MBrace integrates an airbag into an innovative multi-point restraint that protects emergency care providers while allowing them mobility and freedom of work. It is an important milestone for the industry and example of our company’s commitment to deliver solutions that provide safety enhancements to our nation’s first responders. Within the quarter, we converted earnings to cash with free cash flow conversion at 268% of adjusted net income. Quarterly net income was a two-year high and trade working capital decreased by $51 million sequentially. Year-to-date free cash flow conversion reached 110% of adjusted net income. We believe there is opportunity to continue to reduce our trade working capital over the next several quarters. Despite the overall solid working capital performance within the quarter, consolidated inventory is $45 million higher than prior year, which includes $50 million of additional chassis.

In previous calls, I stated that we would be willing to accept delivery and put more chassis on the balance sheet due to the constraints we experienced in fiscal 2022. The increase in chassis inventory has helped our business plan production more efficiently, a key lever to the F&E and Commercial segment revenue growth year-to-date. Exiting the third quarter, our chassis inventory secured not only fourth quarter production, but many cases production into and through the first quarter of next fiscal year. As we exit the year, we will continue efforts to optimize total inventory by utilizing chassis pools and dealer floor planning arrangements. Finally, today we are raising guidance for fiscal 2023. We are pleased with the momentum we are building with our productivity and product simplification initiatives.

Within the quarter, several of our businesses saw improvement in their throughput rates, resulting in increased starts and completions. With increased product completions, these locations are experiencing improved price realization as they work through their older backlog and produce higher price units that resulted from the price increases that were enacted over the past 18 months. Increased throughput coupled with other operational improvements resulted in bottom-line momentum within the F&E segment and helped two of three businesses within the commercial segment to exceed our 2023 profitability targets provided at the 2021 Investor Day. Within the Recreation segment, backlog and shipments from our two most profitable businesses provided paths to deliver on our fiscal 2023 margin guidance provided last December.

As a result, we have raised the consolidated mid-pointed guidance for net sales by 3% and adjusted EBITDA by 10% for fiscal year 2023. Now turning to our third quarter results on Slide 4. Consolidated net sales of $680 million increased $85 million or 14% compared to the third quarter of the prior year. The increase was driven by higher shipments and sales within the F&E and Commercial segments, partially offset by lower sales in the Recreation segment. F&E segment sales reflect a 34% increase in fire group sales and a 51% increase in ambulance group sales. The fire group increase was primarily a result of higher unit shipments, which benefited from an improved supply chain, price realization, and early success of productivity initiatives aimed at increasing throughput.

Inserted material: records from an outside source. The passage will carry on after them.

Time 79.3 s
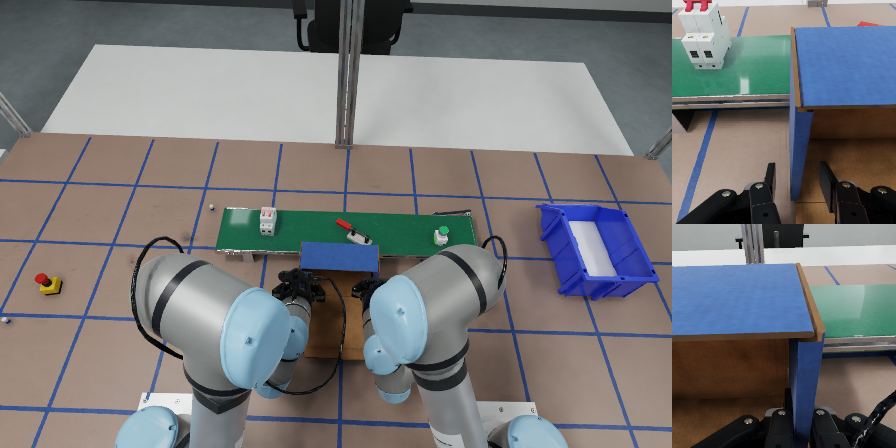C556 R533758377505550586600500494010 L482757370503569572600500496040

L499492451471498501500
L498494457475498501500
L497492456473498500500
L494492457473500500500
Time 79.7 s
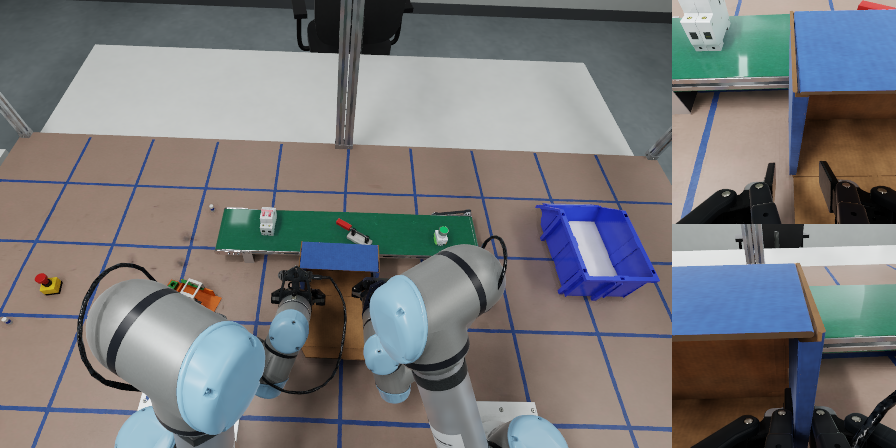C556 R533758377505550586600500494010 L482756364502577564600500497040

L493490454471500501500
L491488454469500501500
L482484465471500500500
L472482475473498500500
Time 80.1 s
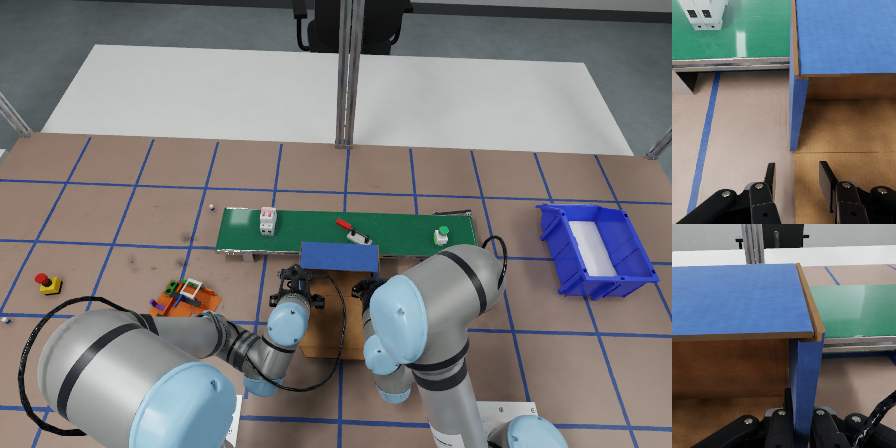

Unit shipments of fire apparatus increased 30% from the prior year, reaching a 2.5 year high. Increased ambulance group sales were related to higher unit shipments, as well as price realization from early rounds of increases enacted throughout fiscal ‘21 and ‘22. Ambulance shipments increased 42% versus last year’s trough that was impacted by supply chain and chassis constraints. Record commercial segment sales continue to benefit from higher shipments of school buses and terminal trucks and price realizations. Due to the relatively short backlog entering 2022, these two businesses have been the first to fully realize new pricing put in place last year. Lower recreation sales were primarily a result of lower unit shipments of non-motorized categories and an unfavorable mix of lower price gas units within the Class A business.

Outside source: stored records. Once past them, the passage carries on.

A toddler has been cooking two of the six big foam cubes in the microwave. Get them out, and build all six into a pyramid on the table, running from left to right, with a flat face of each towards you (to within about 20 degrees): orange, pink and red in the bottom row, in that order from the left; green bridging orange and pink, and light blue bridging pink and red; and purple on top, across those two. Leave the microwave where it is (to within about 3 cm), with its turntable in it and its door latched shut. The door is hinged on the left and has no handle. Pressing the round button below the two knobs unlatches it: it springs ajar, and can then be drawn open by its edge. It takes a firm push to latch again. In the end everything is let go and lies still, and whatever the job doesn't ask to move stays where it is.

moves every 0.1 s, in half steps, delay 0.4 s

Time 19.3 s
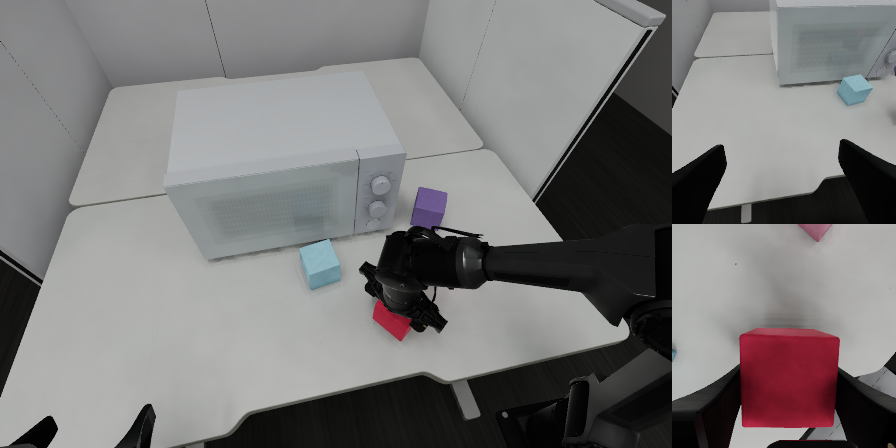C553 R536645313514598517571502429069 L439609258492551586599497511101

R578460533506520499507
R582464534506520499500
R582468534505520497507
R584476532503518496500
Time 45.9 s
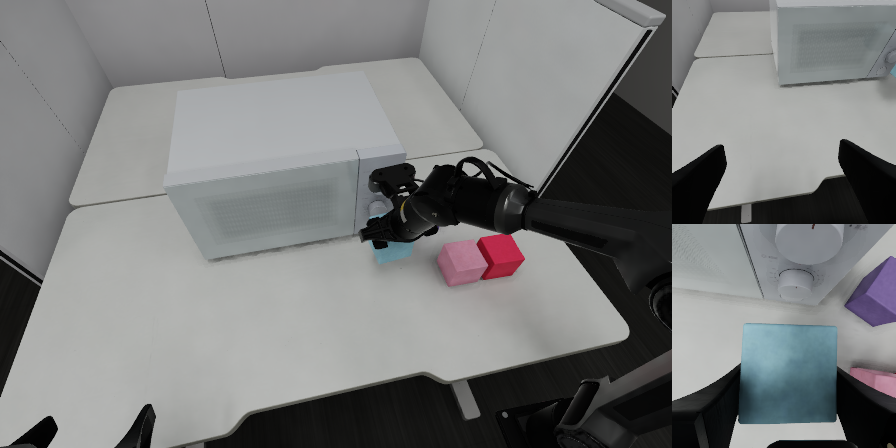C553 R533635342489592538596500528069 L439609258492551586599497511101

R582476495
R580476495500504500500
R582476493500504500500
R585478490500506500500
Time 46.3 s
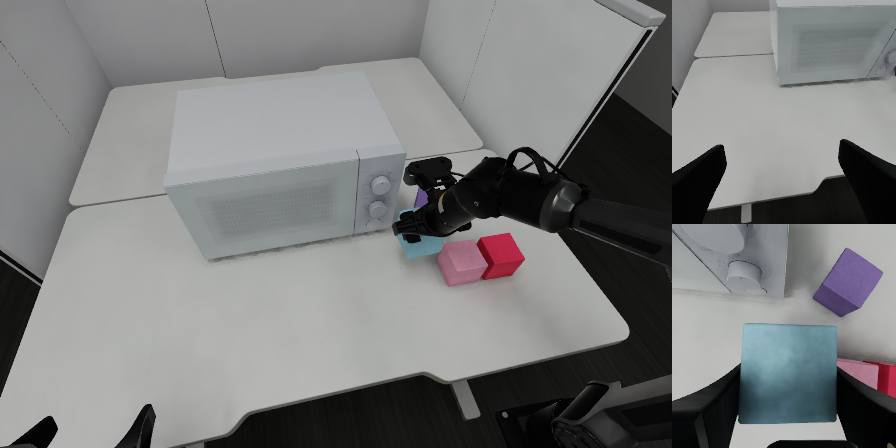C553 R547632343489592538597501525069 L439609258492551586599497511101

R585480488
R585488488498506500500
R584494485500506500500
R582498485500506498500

Consolidated adjusted EBITDA of $39.4 million increased $9.9 million or 34% versus last year with increased contribution from the Fire & Emergency and Commercial segments, partially offset by lower contribution from the Recreation segment. Higher contribution from the F&E segments includes improved results in both the fire and ambulance group. Commercial segment EBITDA benefited from improved profitability in school bus and specialty businesses, partially offset by a decline in municipal transit business. The lower recreation contribution was primarily related to fewer shipments and increased discounting within certain categories. Please turn to Page 5 of the slide deck, as I move to a review of our third quarter segment results. Fire & Emergency third quarter segment sales were $323 million, an increase of 40% compared to the prior year.

The increase in net sales was primarily due to increased shipments of fire apparatus and ambulance units, a favorable mix of higher content ambulance units and price realization. Fire Group throughput increased sequentially and year-over-year to reach a two-year high in net sales. All fire businesses contributed with third quarter shipments marking fiscal year-to-date high. The Horton (ph) plant, which received the majority of KME brand production after its footprint was rationalized, shipped the highest number of units since the third quarter of 2020. Shipments of ambulance reach an 11 quarter high, resulting in the group’s highest quarterly sales over the past six years. All ambulance businesses increased throughput sequentially and year-over-year as improved material availability provided confidence to hire labor and ramp production throughout the year-to-date period.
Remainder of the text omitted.